From 81ecb5bb0d09c7301b3643c93d3311ff117fdf98 Mon Sep 17 00:00:00 2001
From: Yetkin Timocin <ytimocin@microsoft.com>
Date: Wed, 29 Apr 2026 10:20:19 -0700
Subject: [PATCH 04/19] fix: deterministic envelope Work names to prevent
 duplicates (#665)

* fix: deterministic envelope Work names to prevent duplicates

Envelope Work names were generated with a fresh uuid.NewUUID() on every
Create, so two back-to-back reconciles of the same binding with a stale
informer-cache List could each build a Work with different names and
both succeed. The `len > 1` branch then returned UnexpectedBehaviorError
without any recovery, leaving the binding permanently stuck in
WorkSynchronized=False/SyncWorkFailed and the placement never
converging on that cluster.

buildNewWorkForEnvelopeCR now derives the name suffix from a truncated
SHA-256 hash of (envelope type, namespace, name). Two concurrent Creates
for the same (binding, envelope) produce the same name and collide at
the API server; the existing AlreadyExists handling in upsertWork
requeues into the len == 1 update branch.

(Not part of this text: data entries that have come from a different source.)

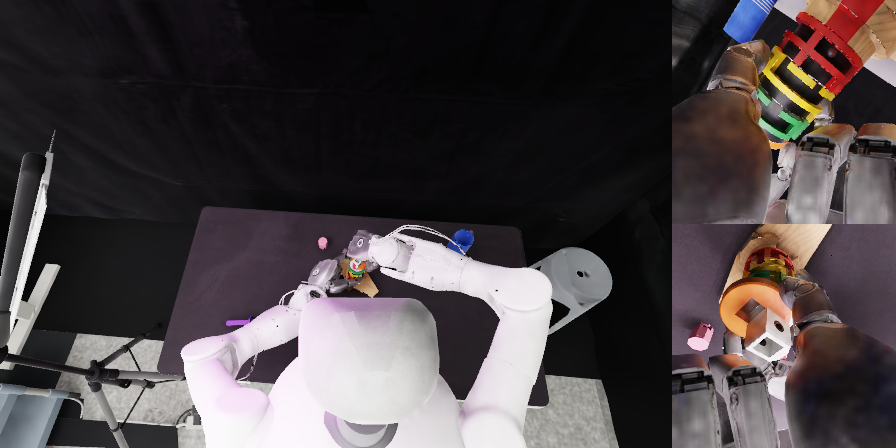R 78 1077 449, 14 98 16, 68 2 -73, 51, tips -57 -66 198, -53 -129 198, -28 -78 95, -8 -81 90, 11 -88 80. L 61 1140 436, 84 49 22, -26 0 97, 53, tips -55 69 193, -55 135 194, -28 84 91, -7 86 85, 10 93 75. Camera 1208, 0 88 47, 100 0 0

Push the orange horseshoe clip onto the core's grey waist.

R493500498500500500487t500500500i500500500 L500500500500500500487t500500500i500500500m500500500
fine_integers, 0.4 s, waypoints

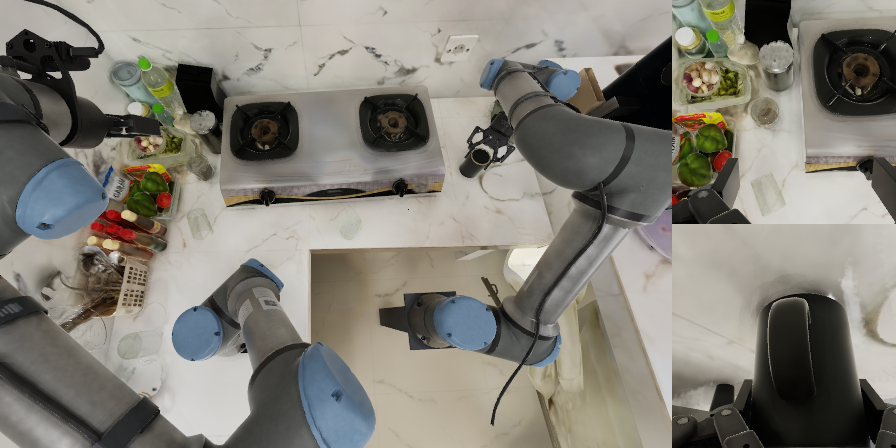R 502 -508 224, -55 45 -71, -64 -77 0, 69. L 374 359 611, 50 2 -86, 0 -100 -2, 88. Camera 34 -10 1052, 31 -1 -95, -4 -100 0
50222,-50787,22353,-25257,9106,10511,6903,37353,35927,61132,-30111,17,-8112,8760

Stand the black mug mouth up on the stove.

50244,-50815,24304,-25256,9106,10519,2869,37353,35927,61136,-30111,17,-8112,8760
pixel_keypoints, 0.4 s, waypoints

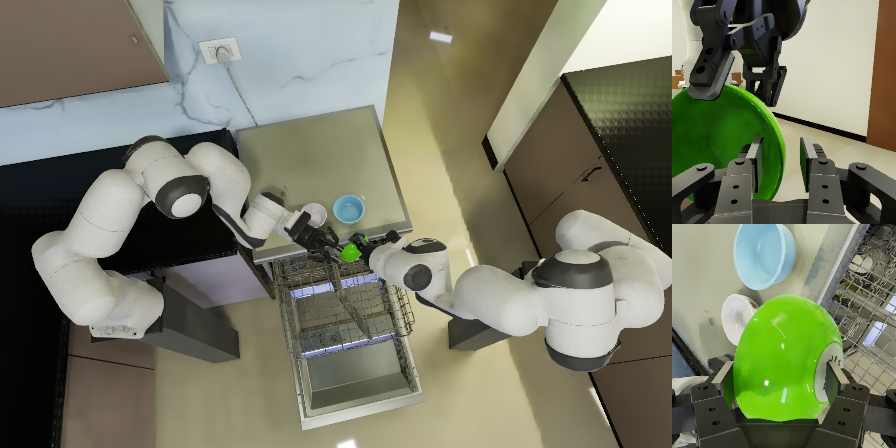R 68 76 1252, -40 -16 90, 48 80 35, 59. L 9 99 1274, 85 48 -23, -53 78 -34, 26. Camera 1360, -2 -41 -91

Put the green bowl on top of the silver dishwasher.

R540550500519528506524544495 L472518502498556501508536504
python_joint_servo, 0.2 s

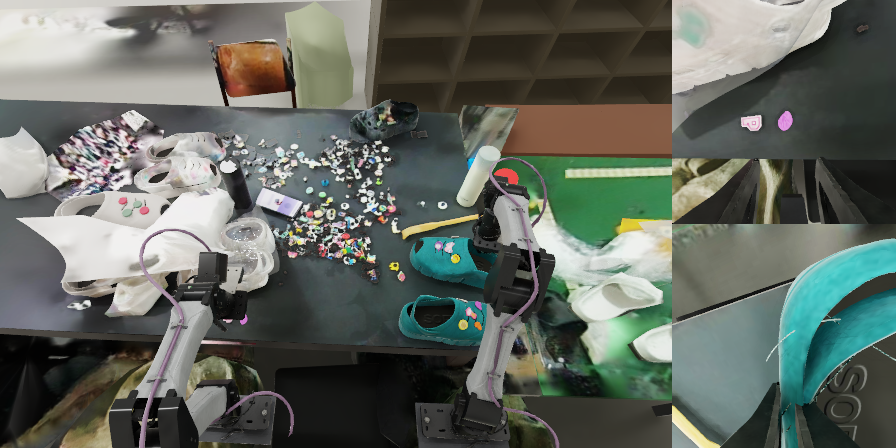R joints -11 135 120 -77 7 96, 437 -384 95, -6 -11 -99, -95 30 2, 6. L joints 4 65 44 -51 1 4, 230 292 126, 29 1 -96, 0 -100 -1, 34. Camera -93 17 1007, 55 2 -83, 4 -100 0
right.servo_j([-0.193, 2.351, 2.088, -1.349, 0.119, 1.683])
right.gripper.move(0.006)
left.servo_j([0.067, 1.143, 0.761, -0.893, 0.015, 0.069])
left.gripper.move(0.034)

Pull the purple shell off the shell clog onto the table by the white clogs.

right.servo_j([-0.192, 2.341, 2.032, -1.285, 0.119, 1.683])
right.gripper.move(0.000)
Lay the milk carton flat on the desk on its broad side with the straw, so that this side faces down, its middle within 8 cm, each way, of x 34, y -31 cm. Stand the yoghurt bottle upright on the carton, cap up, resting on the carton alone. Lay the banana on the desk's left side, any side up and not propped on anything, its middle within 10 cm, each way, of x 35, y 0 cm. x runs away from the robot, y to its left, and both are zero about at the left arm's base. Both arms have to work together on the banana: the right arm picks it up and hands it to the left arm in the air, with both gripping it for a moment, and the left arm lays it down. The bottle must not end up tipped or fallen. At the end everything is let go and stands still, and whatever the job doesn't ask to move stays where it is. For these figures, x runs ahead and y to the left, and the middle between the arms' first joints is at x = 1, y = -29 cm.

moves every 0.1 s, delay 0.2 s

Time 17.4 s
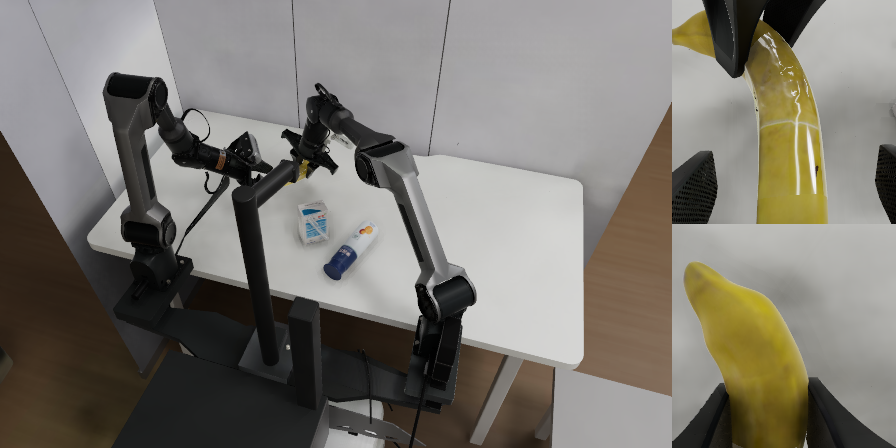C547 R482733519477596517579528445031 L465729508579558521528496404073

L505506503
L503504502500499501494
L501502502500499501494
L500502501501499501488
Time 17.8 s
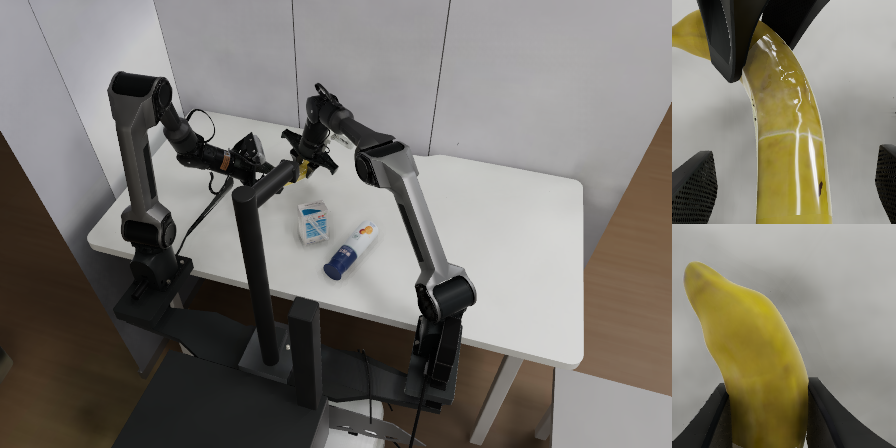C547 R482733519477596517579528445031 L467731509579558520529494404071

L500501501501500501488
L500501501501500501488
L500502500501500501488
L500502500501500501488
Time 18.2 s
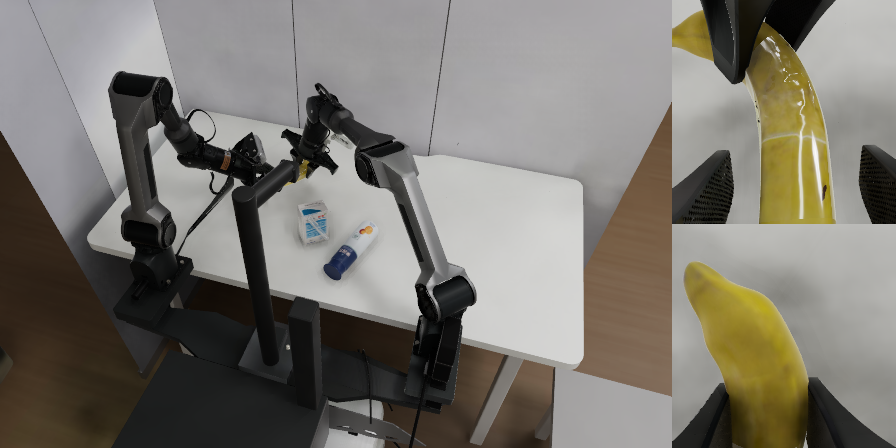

Auto-deletion on detection of multiple Works is deliberately avoided:
the member agent may have already applied both Works, so deleting one
would trigger resource fluctuation on the member side. When the `len > 1`
state is still observed (possible only in environments that were stuck
before this change), the controller now emits a Warning Event on the
binding (reason=DuplicateEnvelopeWorks) and a clear log message
instructing the operator to delete all but the oldest Work in the
affected namespace.

Fixes #630

Signed-off-by: Yetkin Timocin <ytimocin@microsoft.com>

* Addressing feedback

Signed-off-by: Yetkin Timocin <ytimocin@microsoft.com>

---------

Signed-off-by: Yetkin Timocin <ytimocin@microsoft.com>
---
 pkg/controllers/workgenerator/envelope.go     |  49 ++++-
 .../workgenerator/envelope_test.go            | 192 +++++++++++++++++-
 2 files changed, 224 insertions(+), 17 deletions(-)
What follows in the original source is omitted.